RAL Tier1 weekly operations Grid 20100607
From GridPP Wiki
Revision as of 12:10, 9 June 2010 by Matt hodges (Talk | contribs)
Contents
Operational Issues
Description | Start | End | Affected VO(s) | Severity | Status |
---|---|---|---|---|---|
LFC/FTS unsched d/time | Wed 2 June 14:00 | Wed 2 June 17:30 | All | Critical | Following the Oracle updates to DB systems, one Oracle RAC node became unstable. The patch had to be rolled back and services restarted. |
Job status monitoring from CREAMCE | 2-Feb-2010 | CMS | medium | [10-Feb-2010] WMS patch available soon; CREAMCE new version available soon [07-Apr-2010] CMS tests have shown that WMS patches resolve the problem; still waiting for patch to be installed on the production WMSs in Italy |
Downtimes
Description | Hosts | Type | Start | End | Affected VO(s) |
---|---|---|---|---|---|
Blocking Issues
Description | Requested Date | Required By Date | Priority | Status |
---|---|---|---|---|
HW needed to test Dataguard technology for LFC/FTS | 19 May 2010 | 15 June 2010 | Medium | [24-05-2010]HW available; needs to be deployed by Fabric and then handed over to Dataservices |
Firewall change for lcgce03 | 17 May 2010 | 15 June 2010 | Medium | Required to deploy lcgce03 as Production CREAM CE for Alice |
Developments/Plans
Highlights for Tier-1 Ops Meeting
- Construct end-to-end timeline for 08 and 09 disk deployments
- Site BDII checks to detect null output from CIP (but not resource BDII)
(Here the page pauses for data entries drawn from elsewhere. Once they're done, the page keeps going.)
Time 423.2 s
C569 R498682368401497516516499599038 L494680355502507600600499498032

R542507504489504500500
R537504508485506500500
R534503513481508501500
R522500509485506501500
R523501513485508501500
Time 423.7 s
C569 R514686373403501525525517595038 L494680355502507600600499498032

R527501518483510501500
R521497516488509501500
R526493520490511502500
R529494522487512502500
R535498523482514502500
Highlights for Tier-1 VO Liaison Meeting
- FTS2.2.4 testing
- Disk deployments from nonProd to Prod for ATLAS and CMS
Detailed Individual Reports
Alastair
- Away end of last week, working from home beginning of this week.
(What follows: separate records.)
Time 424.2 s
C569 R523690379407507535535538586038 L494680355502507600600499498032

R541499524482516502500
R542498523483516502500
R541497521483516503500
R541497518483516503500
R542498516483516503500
- Assisting with debugging new ATLAS release. Ongoing problems with missing libraries.
- Testing FTS and check summing at RAL trying to reduce backlog problems.
- Deploying 22 disk servers into production.
Andrew
- Putting job plan into Oracle [Ongoing]
- Working on analysis of VO support survey responses [Ongoing]
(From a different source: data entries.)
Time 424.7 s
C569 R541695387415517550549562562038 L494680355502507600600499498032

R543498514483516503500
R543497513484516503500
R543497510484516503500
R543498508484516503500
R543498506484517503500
- Completed sorting out files from bad tape CS6000 [Done]
- May accounting, including more APEL fixing; updates to scripts for T2K; wrote script to automate checking of CESGA; investigating why ATLAS has split into 2 distinct VOs on CESGA webpage
- RGMA ACL update [Done]
- Investigated new CMS VOBOX proxy renewal daemon failure; added cron to do additional checks [Done]
- Added additional checking for PhEDEx for detecting problems staging files [Done]
- CMS data ops
- Running skims at FNAL
- Next week: deploy CMS V09 disk servers to cmsFarmRead
Catalin
- gLite updates on WMS [done]
- kernel upgrades [done]
- configure squid on LHCb VOBOX [ongoing]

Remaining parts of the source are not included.